January 25th 2017, 1-2 pm, Food Standards Agency, London


Seminar Summary:

At all levels of government, the ecosystem of institutions and individuals engaged in expert advice and evidence-informed policymaking is more diverse than ever before. Distinct yet overlapping communities of research, policy and practice are congregating around a core set of questions about how to improve the provision, communication, relevance and application of evidence to policymaking.

Perspectives from the natural sciences and engineering are being enriched and complicated by a deeper understanding of public values, cognitive biases and political psychology from the social, political and behavioural sciences. The assumptions of those on the evidence “supply side” are increasingly tempered by pragmatic insights that come from experience on the “demand side” of policy institutions. Yet despite these positive developments, it is easy to feel frustrated by the visible failures of evidence to influence policy in so many areas.

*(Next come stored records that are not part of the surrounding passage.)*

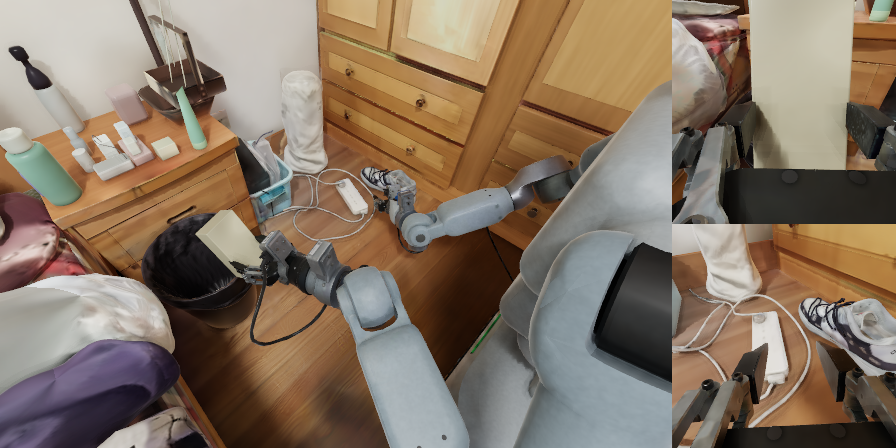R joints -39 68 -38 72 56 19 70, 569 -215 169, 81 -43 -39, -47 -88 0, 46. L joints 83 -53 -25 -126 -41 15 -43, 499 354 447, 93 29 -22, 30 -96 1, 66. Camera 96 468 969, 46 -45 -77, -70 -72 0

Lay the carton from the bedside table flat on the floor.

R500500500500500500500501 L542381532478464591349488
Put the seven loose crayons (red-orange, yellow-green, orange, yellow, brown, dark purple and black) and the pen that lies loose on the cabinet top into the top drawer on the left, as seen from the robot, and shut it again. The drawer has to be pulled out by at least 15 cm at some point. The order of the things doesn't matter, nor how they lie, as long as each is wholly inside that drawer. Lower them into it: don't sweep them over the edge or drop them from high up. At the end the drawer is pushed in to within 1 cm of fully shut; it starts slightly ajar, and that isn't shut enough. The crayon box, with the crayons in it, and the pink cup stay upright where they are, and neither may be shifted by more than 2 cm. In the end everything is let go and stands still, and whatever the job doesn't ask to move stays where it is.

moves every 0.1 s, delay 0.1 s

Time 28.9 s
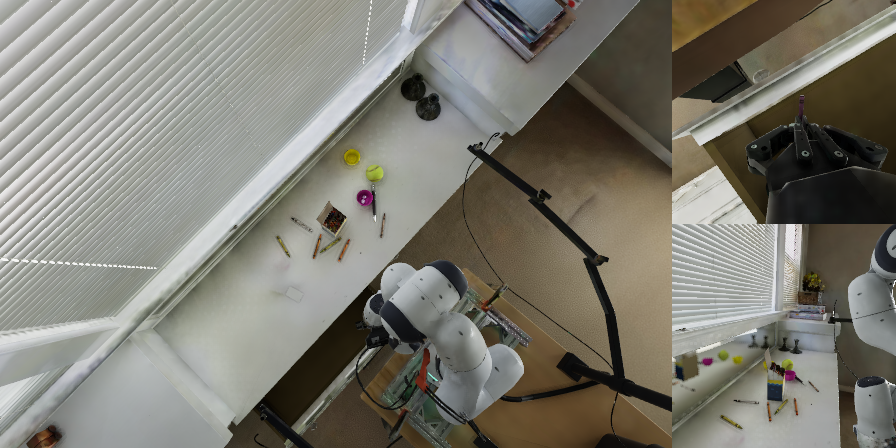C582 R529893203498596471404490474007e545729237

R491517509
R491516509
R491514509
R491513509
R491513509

On thorny issues - exemplified by the food-water-energy nexus - the response to overwhelming evidence is often sluggish and incremental. Populist politicians or social media warriors can tap into the anxieties caused by globalisation, and channel these towards resentment, as we saw in the claims during the Brexit referendum that “people in this country have had enough of experts”. Such tensions aren’t new, but they are becoming more visible, reflecting what some have called the “paradox of scientific authority”.

Expert advice is being sought with growing urgency across a proliferating array of policy and public questions. At the same time, and often on the same issues, the legitimacy of evidence and expertise has rarely been so fiercely contested. So these are interesting times to be a policy-engaged sustainability researcher. In the UK, these challenges are exacerbated by reforms to the policy and research funding landscape, which are creating new uncertainties - and possibilities - for those looking to engage and influence decision making.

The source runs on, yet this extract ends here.